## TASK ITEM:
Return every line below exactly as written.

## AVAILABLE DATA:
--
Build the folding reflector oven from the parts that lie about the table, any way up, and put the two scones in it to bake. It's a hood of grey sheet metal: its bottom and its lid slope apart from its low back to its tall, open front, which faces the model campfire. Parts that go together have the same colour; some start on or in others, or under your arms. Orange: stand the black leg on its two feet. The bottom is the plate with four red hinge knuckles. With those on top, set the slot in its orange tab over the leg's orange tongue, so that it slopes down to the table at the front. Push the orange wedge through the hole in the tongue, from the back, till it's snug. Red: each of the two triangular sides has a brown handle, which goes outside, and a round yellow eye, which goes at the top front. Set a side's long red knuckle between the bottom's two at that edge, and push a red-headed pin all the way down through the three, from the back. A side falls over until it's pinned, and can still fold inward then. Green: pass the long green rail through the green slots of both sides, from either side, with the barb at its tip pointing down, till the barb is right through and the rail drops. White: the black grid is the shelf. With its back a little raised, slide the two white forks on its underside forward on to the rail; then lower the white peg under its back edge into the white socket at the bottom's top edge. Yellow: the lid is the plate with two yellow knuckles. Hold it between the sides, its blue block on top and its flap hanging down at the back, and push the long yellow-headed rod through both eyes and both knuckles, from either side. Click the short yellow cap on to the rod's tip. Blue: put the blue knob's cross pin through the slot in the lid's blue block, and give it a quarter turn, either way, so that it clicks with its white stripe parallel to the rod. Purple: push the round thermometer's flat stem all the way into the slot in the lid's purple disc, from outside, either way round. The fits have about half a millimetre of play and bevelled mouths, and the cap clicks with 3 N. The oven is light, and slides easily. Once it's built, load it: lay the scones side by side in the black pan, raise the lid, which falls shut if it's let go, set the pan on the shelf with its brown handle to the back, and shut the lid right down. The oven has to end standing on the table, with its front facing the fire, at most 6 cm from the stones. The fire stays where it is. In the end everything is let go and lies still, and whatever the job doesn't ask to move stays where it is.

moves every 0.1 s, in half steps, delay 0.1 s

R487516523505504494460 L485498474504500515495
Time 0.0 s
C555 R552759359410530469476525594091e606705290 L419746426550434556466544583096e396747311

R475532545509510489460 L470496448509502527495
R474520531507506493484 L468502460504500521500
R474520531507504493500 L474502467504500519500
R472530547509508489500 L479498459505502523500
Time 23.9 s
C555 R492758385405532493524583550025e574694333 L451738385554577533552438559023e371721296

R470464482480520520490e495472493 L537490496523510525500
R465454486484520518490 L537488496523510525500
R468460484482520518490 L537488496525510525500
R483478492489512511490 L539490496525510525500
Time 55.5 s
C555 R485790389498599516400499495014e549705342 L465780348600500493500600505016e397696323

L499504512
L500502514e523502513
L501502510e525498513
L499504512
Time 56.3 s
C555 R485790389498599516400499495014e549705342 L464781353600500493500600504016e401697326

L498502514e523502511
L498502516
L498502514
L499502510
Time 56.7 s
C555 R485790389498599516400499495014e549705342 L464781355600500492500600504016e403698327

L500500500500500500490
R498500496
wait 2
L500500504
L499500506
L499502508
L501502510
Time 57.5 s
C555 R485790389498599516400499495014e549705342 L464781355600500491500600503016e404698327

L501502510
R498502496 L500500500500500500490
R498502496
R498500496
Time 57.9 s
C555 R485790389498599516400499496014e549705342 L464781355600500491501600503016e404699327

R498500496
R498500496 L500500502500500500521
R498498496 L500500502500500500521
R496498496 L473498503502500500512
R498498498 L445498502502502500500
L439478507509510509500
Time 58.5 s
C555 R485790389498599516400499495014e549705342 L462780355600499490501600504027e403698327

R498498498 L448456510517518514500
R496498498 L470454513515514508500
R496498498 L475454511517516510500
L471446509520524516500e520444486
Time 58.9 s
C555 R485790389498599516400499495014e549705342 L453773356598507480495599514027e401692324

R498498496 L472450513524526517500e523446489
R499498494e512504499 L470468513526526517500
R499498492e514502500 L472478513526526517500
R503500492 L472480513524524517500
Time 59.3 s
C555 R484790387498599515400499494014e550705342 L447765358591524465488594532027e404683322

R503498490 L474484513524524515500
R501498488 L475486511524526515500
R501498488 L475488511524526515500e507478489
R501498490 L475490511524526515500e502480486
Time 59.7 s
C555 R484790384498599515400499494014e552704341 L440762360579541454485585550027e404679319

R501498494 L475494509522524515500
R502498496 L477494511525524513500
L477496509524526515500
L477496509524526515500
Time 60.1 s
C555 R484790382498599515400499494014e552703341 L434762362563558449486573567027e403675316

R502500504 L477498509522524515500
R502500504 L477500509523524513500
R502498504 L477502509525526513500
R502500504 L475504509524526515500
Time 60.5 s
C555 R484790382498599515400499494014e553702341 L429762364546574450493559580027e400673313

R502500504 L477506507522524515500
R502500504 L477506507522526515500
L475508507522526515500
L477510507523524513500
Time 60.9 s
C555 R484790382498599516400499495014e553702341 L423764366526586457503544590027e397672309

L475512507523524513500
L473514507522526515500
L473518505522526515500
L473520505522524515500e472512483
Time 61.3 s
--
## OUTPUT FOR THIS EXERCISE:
Build the folding reflector oven from the parts that lie about the table, any way up, and put the two scones in it to bake. It's a hood of grey sheet metal: its bottom and its lid slope apart from its low back to its tall, open front, which faces the model campfire. Parts that go together have the same colour; some start on or in others, or under your arms. Orange: stand the black leg on its two feet. The bottom is the plate with four red hinge knuckles. With those on top, set the slot in its orange tab over the leg's orange tongue, so that it slopes down to the table at the front. Push the orange wedge through the hole in the tongue, from the back, till it's snug. Red: each of the two triangular sides has a brown handle, which goes outside, and a round yellow eye, which goes at the top front. Set a side's long red knuckle between the bottom's two at that edge, and push a red-headed pin all the way down through the three, from the back. A side falls over until it's pinned, and can still fold inward then. Green: pass the long green rail through the green slots of both sides, from either side, with the barb at its tip pointing down, till the barb is right through and the rail drops. White: the black grid is the shelf. With its back a little raised, slide the two white forks on its underside forward on to the rail; then lower the white peg under its back edge into the white socket at the bottom's top edge. Yellow: the lid is the plate with two yellow knuckles. Hold it between the sides, its blue block on top and its flap hanging down at the back, and push the long yellow-headed rod through both eyes and both knuckles, from either side. Click the short yellow cap on to the rod's tip. Blue: put the blue knob's cross pin through the slot in the lid's blue block, and give it a quarter turn, either way, so that it clicks with its white stripe parallel to the rod. Purple: push the round thermometer's flat stem all the way into the slot in the lid's purple disc, from outside, either way round. The fits have about half a millimetre of play and bevelled mouths, and the cap clicks with 3 N. The oven is light, and slides easily. Once it's built, load it: lay the scones side by side in the black pan, raise the lid, which falls shut if it's let go, set the pan on the shelf with its brown handle to the back, and shut the lid right down. The oven has to end standing on the table, with its front facing the fire, at most 6 cm from the stones. The fire stays where it is. In the end everything is let go and lies still, and whatever the job doesn't ask to move stays where it is.

moves every 0.1 s, in half steps, delay 0.1 s

R487516523505504494460 L485498474504500515495
Time 0.0 s
C555 R552759359410530469476525594091e606705290 L419746426550434556466544583096e396747311

R475532545509510489460 L470496448509502527495
R474520531507506493484 L468502460504500521500
R474520531507504493500 L474502467504500519500
R472530547509508489500 L479498459505502523500
Time 23.9 s
C555 R492758385405532493524583550025e574694333 L451738385554577533552438559023e371721296

R470464482480520520490e495472493 L537490496523510525500
R465454486484520518490 L537488496523510525500
R468460484482520518490 L537488496525510525500
R483478492489512511490 L539490496525510525500
Time 55.5 s
C555 R485790389498599516400499495014e549705342 L465780348600500493500600505016e397696323

L499504512
L500502514e523502513
L501502510e525498513
L499504512
Time 56.3 s
C555 R485790389498599516400499495014e549705342 L464781353600500493500600504016e401697326

L498502514e523502511
L498502516
L498502514
L499502510
Time 56.7 s
C555 R485790389498599516400499495014e549705342 L464781355600500492500600504016e403698327

L500500500500500500490
R498500496
wait 2
L500500504
L499500506
L499502508
L501502510
Time 57.5 s
C555 R485790389498599516400499495014e549705342 L464781355600500491500600503016e404698327

L501502510
R498502496 L500500500500500500490
R498502496
R498500496
Time 57.9 s
C555 R485790389498599516400499496014e549705342 L464781355600500491501600503016e404699327

R498500496
R498500496 L500500502500500500521
R498498496 L500500502500500500521
R496498496 L473498503502500500512
R498498498 L445498502502502500500
L439478507509510509500
Time 58.5 s
C555 R485790389498599516400499495014e549705342 L462780355600499490501600504027e403698327

R498498498 L448456510517518514500
R496498498 L470454513515514508500
R496498498 L475454511517516510500
L471446509520524516500e520444486
Time 58.9 s
C555 R485790389498599516400499495014e549705342 L453773356598507480495599514027e401692324

R498498496 L472450513524526517500e523446489
R499498494e512504499 L470468513526526517500
R499498492e514502500 L472478513526526517500
R503500492 L472480513524524517500
Time 59.3 s
C555 R484790387498599515400499494014e550705342 L447765358591524465488594532027e404683322

R503498490 L474484513524524515500
R501498488 L475486511524526515500
R501498488 L475488511524526515500e507478489
R501498490 L475490511524526515500e502480486
Time 59.7 s
C555 R484790384498599515400499494014e552704341 L440762360579541454485585550027e404679319

R501498494 L475494509522524515500
R502498496 L477494511525524513500
L477496509524526515500
L477496509524526515500
Time 60.1 s
C555 R484790382498599515400499494014e552703341 L434762362563558449486573567027e403675316

R502500504 L477498509522524515500
R502500504 L477500509523524513500
R502498504 L477502509525526513500
R502500504 L475504509524526515500
Time 60.5 s
C555 R484790382498599515400499494014e553702341 L429762364546574450493559580027e400673313

R502500504 L477506507522524515500
R502500504 L477506507522526515500
L475508507522526515500
L477510507523524513500
Time 60.9 s
C555 R484790382498599516400499495014e553702341 L423764366526586457503544590027e397672309

L475512507523524513500
L473514507522526515500
L473518505522526515500
L473520505522524515500e472512483
Time 61.3 s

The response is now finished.